AA
KKTC Dışişleri Bakanlığı konu ile ilgili yazılı açıklama yaptı.
Açıklamada, Hristodulidis'in 78. BM Genel Kurulunda yaptığı konuşmanın adanın tarihi geçmişinden ve mevcut gerçeklerden uzak, sığ, samimiyetsiz olduğu, Kıbrıs Türk halkına karşı saygısız beyanlar içerdiği belirtilerek, "Konuşmasında Kıbrıs'ta bir 'işgal ve istila' sorunu bulunduğu iddiasını tekrar eden Rum lider, tüm adanın temsilcisi olduğu yalanı arkasına saklanarak, Kıbrıs'taki bütün toplumlar adına konuştuğunu öne sürecek kadar haddini aşmıştır." denildi.
Adadaki tek işgalin ortaklık devletinin 1963 yılında Rum tarafınca silah zoruyla gasbedilmesi olduğu vurgulanan açıklamada, "Hristodulidis'in BM kürsüsünden yaptığı konuşma bu işgalin yeni bir tezahürüdür. Rum lider, Kıbrıs Türk halkını ve/ veya adanın tümünü temsil etme hak ve yetkisine sahip değildir." ifadeleri kullanıldı.
Hristodulidis'in 1963 ve 1974 yılları arasında Kıbrıs Türk halkına, eşit sahibi olduğu topraklarda uyguladıkları katliamları ve mezalimi örtbas etmeye çalıştığına işaret edilen açıklamada, şunlar kaydedildi:
"Rum liderin örtbas etmeye çalıştığı bir diğer olay da 1974 Türk Barış Harekatı'ndan hemen önce yer alan ve harekata neden teşkil eden Rum-Yunan darbesidir. Rum halkını kendi yarattıkları Kıbrıs sorununun 'mağduru' olarak göstermeye çalışan Hristodulidis, tarihi gerçekleri saptırmakla yıllardır sürdürdükleri dezenformasyon kampanyasını devam ettirmektedir. Kıbrıs Türk tarafını muhatap almaktan kaçınan ve Türkiye Cumhuriyeti Cumhurbaşkanı'na mesaj verecek kadar ileriye giden bu yaklaşım Kıbrıs Türkü'ne büyük bir saygısızlık ve samimiyetsizliktir."
Açıklamada, Hristodulidis'in takındığı "Kıbrıs Türkünü yok sayan" bu tutumunun, egemen eşitlik ve eşit uluslararası statü zemininde iki devletli uzlaşı politikasında KKTC'nin "ne kadar haklı olduğunu" gösterdiği vurgulandı.

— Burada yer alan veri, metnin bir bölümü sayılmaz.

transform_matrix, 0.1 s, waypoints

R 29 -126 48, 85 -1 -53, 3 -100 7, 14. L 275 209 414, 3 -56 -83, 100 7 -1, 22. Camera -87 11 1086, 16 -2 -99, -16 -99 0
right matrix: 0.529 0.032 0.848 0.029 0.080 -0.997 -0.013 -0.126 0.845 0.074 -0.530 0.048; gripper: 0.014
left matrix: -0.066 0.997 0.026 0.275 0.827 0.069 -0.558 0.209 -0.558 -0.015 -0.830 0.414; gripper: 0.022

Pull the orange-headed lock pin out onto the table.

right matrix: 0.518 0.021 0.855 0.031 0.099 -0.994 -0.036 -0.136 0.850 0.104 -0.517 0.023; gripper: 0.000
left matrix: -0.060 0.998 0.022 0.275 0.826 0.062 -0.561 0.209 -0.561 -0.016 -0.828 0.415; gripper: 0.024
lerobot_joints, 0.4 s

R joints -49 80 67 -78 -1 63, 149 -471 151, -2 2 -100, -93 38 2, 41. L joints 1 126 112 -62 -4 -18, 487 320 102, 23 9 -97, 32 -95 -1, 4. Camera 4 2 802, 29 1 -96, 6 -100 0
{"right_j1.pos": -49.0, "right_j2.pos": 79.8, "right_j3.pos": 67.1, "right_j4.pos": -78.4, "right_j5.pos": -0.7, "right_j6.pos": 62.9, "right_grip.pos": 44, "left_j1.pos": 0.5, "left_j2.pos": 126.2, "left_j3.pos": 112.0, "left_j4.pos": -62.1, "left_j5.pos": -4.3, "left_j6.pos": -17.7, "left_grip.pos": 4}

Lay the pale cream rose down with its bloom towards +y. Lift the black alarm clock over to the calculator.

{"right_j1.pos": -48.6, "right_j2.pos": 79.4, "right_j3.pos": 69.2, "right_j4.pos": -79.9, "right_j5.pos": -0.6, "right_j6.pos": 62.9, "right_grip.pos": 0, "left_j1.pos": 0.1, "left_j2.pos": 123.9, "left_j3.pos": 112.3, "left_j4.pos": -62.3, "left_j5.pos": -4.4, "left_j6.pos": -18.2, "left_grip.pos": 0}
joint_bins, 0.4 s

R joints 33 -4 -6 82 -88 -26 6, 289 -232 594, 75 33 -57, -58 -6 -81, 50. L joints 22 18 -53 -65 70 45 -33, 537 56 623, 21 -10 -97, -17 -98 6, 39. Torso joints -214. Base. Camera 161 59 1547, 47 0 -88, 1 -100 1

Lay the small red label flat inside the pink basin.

Kıbrıs Türk halkının adada var olmaya ve özden gelen haklarından vazgeçmeyeceğine işaret edilen açıklamada, "Kıbrıs Rum devleti hiçbir şekilde ve hiçbir koşulda Kıbrıs Türk halkını temsil etmemektedir ve edemez. Kıbrıs Türk halkının tek temsilcisi, kendi özgür iradesiyle kurduğu Kuzey Kıbrıs Türk Cumhuriyeti'dir." ifadelerine yer verildi.
Hristodulidis'in "federasyon" modeli temelinde müzakerelere başlanması gerektiği yönündeki söyleminin " tam bir riyakarlık örneği" olduğu aktarılan açıklamada, "Kıbrıs Türk halkının, sonsuza dek müzakere masasına hapsedildiği ve Rum tarafına Kıbrıs Türk halkı üzerindeki izolasyonu devam ettirmeye yönelik konfor alanı yaratan bir süreç tarafımızca asla kabul edilmeyecektir. Kıbrıs Türk halkının kaybedeceği bir 50 yılı daha yoktur." denildi.
Açıklamada ayrıca, adada adil, gerçekçi ve sürdürülebilir bir uzlaşının iki ayrı bağımsız devletin aralarında geliştirecekleri işbirliğine dayalı iyi komşuluk ilişkilerinden geçtiği vurgulandı.